Parallel dazu erweitert die Reform die Grundlagen für umfassendes Monitoring der Telekommunikation: Mit richterlicher Billigung können nicht nur laufende Verkehre, sondern auch gespeicherte Inhalte, Metadaten und die Kommunikation von „Kontaktpersonen“ – sogenannte Bystander‑Erfassung – geöffnet werden. Damit kann jedermann zum Ziel werden, der sich zufällig in Kontakt mit einer überwachten Person befand.
Die Gesetzesnovelle verleiht der Polizei auch im öffentlichen Raum weitreichende technische Befugnisse. Mit der neuen Regelung zur Funkzellenabfrage (Paragraf 26e) kann die Polizei von Netzbetreibern die Verkehrsdaten aller Mobiltelefone anfordern, die sich zu einem bestimmten Zeitpunkt in einer konkret definierten Funkzelle aufgehalten haben.

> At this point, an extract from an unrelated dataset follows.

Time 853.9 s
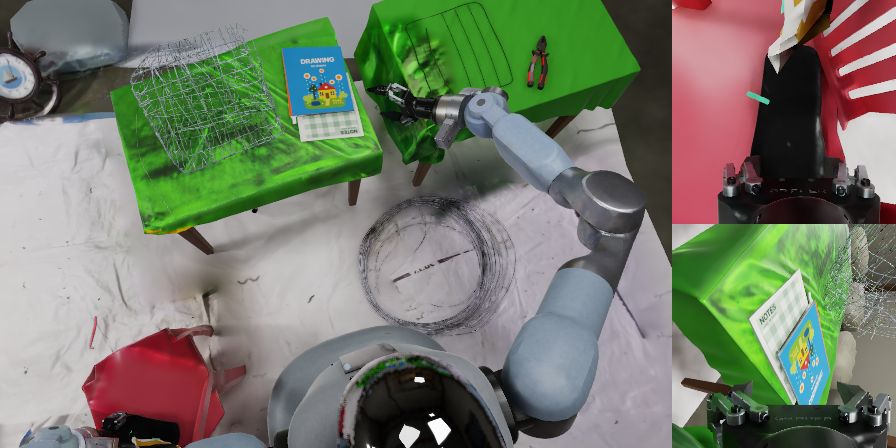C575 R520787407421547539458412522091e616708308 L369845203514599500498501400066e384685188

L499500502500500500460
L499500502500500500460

Diese Massendatenerhebung erlaubt die nachträgliche Erstellung großflächiger Bewegungsprofile – ein Mittel, das nicht nur gegen konkrete Verdächtige, sondern gegen Tausende unbescholtener Menschen eingesetzt werden kann, die zufällig zur falschen Zeit am falschen Ort waren, etwa Teilnehmerinnen und Teilnehmer von Demonstrationen.
Paragraf 24d schafft die gesetzliche Grundlage für den flächendeckenden Einsatz automatischer Kennzeichenlesesysteme. Diese Systeme scannen kontinuierlich Nummernschilder im fließenden Verkehr und gleichen sie in Echtzeit mit Fahndungs- und Datenbanken ab. Einmal eingeführt, verwandeln sie Straßen und Zufahrten in permanente Überwachungszonen, in denen Bewegungsfreiheit nur noch bei algorithmischer Kontrolle möglich ist.
Paragraf 24h ermöglicht den Einsatz technischer Gegenmaßnahmen gegen unbemannte Systeme wie Drohnen – bis hin zur Übernahme der Steuerung dieser Geräte. Damit wird nicht nur die Kontrolle über den Luftraum ausgeweitet, sondern zugleich ein technischer Apparat geschaffen, der jede Form von kollektiver Mobilität und jede Versammlung potenziell überwachen, stören oder zum Ziel von Eingriffen machen kann.
Video‑ und KI‑gestützte Verhaltensanalyse, der Ausbau biometrischer Datensammlungen und die Zusammenführung von Polizei- und Geheimdienstdatenbanken schaffen Instrumente, mit denen Streiks, Demonstrationen und kritische Netzwerke kriminalisiert und zerschlagen werden können. Die Reform greift somit nicht nur individuelle Rechte an, sondern rüstet den Staat präventiv gegen jegliche gesellschaftliche Opposition auf.
Die Landesregierung rechtfertigt die Maßnahmen mit der Notwendigkeit, „Gefahren“ zu bekämpfen. Tatsächlich wird der Polizeistaat ausgebaut, um den Widerstand zu unterdrücken, die Spar- und Kriegspolitik zwangsläufig hervorrufen wird. Es handelt sich dabei nicht um ein isoliertes Berliner, sondern um ein internationales Phänomen. Der Polizeistaat wird weltweit ausgebaut und mit autoritären Vollmachten versehen.
Besonders aufschlussreich ist die Rolle, die die AfD bei der Verabschiedung der ASOG-Novelle spielte. Obwohl die Regierungsparteien SPD und CDU über eine komfortable Mehrheit verfügen, stimmte sie für die Ausweitung des Polizeistaats. Die Grenzen zwischen den etablierten Parteien und den Rechtsextremen verschwinden immer mehr.
Von der herrschenden Klasse aufgebaut, um die wachsende Opposition in nationalistische und rassistische Kanäle zu lenken, ist das Programm der AfD mittlerweile Regierungspolitik. Die Angriffe auf Migranten, die Abschaffung des Asylrechts, der gigantische Rüstungsetat, die Wiedereinführung der Wehrpflicht und die Angriffe auf den Sozialstaat liegen ganz auf der Line der AfD. Zugleich spitzen die Massenentlassungen in der Industrie die Klassenkonflikte immer weiter zu.
Wie ihre Schwesterparteien in Italien, Österreich, den Niederlanden und den USA, wo die AfD enge Beziehungen zu Trumps Republikanern pflegt, wird die AfD gebraucht, um einen autoritären Polizeistaat aufzubauen und gegen die Opposition der Arbeiterklasse und der Jugend vorzugehen.